Jem, holding his sword-cane in one hand, moved across the gravel to her. “Tessa, do it as a favor to me, could you?”

“You don’t think I can fight,” Tessa said, drawing back and matching his silvery gaze with her own. “Because I’m a girl.”

“I don’t think you can fight because you’re wearing a wedding dress,” said Jem. “For what it’s worth, I don’t think Will could fight in that dress either.”

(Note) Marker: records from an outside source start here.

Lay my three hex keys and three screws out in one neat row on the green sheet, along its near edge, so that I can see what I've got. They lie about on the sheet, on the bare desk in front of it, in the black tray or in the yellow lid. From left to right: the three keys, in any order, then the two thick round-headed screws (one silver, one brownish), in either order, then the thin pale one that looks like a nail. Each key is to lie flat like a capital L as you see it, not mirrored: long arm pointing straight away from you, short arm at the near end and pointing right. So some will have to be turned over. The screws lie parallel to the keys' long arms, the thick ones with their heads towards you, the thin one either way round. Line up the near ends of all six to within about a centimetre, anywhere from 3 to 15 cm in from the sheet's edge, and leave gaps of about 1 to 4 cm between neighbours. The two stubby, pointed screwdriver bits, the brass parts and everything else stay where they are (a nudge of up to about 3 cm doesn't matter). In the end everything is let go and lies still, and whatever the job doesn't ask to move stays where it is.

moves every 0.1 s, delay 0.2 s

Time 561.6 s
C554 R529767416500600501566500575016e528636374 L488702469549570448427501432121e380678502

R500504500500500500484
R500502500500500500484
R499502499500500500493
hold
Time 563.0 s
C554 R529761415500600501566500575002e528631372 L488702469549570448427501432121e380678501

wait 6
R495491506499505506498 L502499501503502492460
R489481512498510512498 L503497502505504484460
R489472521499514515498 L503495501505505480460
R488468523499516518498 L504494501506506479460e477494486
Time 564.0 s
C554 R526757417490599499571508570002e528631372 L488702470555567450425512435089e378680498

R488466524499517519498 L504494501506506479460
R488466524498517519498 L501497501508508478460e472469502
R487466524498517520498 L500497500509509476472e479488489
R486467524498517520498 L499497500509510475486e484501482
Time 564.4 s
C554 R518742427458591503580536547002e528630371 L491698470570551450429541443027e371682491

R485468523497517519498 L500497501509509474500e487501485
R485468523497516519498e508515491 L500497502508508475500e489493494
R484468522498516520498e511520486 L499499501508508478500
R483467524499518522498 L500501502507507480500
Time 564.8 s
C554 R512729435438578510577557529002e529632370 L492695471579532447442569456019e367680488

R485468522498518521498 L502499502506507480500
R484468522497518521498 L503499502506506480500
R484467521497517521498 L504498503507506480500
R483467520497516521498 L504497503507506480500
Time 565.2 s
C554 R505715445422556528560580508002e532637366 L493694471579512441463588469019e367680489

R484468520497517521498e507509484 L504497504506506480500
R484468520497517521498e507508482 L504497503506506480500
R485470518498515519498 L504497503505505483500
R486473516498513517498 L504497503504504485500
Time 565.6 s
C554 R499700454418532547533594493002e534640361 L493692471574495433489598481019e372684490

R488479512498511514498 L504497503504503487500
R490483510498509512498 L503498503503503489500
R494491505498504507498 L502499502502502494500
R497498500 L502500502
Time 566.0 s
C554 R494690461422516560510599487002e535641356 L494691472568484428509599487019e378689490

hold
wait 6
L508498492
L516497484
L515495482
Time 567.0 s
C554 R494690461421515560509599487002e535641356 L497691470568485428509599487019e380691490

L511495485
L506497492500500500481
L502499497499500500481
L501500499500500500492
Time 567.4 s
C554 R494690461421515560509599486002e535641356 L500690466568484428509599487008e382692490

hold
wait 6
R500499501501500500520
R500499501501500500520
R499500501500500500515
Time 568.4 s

“Perhaps not,” said Will, who had ears like a bat’s. “But I would make a radiant bride.”

Cecily raised her hand to point into the distance. “What’s that?”

All four of them whirled to see a figure racing toward them. The sunlight was directly ahead, and for a moment, as Tessa’s eyes adjusted, all she saw was a blur. The blur quickly resolved itself into the figure of a running girl. Her hat was gone; her light brown hair flew on the wind. She was tall and bony, dressed in a bright fuchsia dress that had probably once been elegant but was now torn and bloodstained. She continued shrieking as she barreled toward them and threw herself into Will’s arms.

He staggered backward, nearly dropping Eremiel. “Tatiana—”

Tessa couldn’t quite tell if Will pushed her away or she drew back on her own, but either way Tatiana moved an inch or so away from Will, and Tessa could see her face for the first time. She was a narrow, angular girl. Her hair was sandy like Gideon’s, her eyes green like Gabriel’s, and she might have been pretty had her face not borne the lines of pinched disapproval. Even though she was tearstained and gasping, there was something theatrical about it, as if she were aware of all eyes on her—especially Will’s.

“A great monster,” she wept. “A creature—it seized darling Rupert from the carriage and made off with him!”

Will pushed her a bit farther away. “What do you mean ‘made off with him’?”

She pointed. “Th-there,” she sobbed. “It dragged him to the Italian gardens. He managed to elude its maw at first, but it harried him through the paths. No matter how much I screamed, it would not put him d-down!” She burst into a fresh wave of tears.

“You screamed,” Will said. “Is that all you did?”

“I screamed a great deal.” Tatiana sounded injured. She drew fully away from Will and fixed him with a green gaze. “I see you are as ungenerous as you ever were.” Her eyes skated to Tessa, Cecily, and Jem. “Mr. Carstairs,” she said stiffly, as if they were at a garden party. Her eyes narrowed as they fell on Cecily. “And you—”

“Oh, in the name of the Angel!” Will pushed past her; Jem, with a smile at Tessa, followed.

“You cannot be other than Will’s sister,” said Tatiana to Cecily as the boys vanished into the distance. Tessa she pointedly ignored.

Cecily looked at her incredulously. “I am, though I cannot imagine what difference it makes. Tessa—are you coming?”

“I am,” Tessa said, and joined her; whether Will wanted her there or not—or Jem either—she could not watch the two of them walk into danger and not want to be where they were. After a moment she heard Tatiana’s reluctant footsteps on the gravel behind her.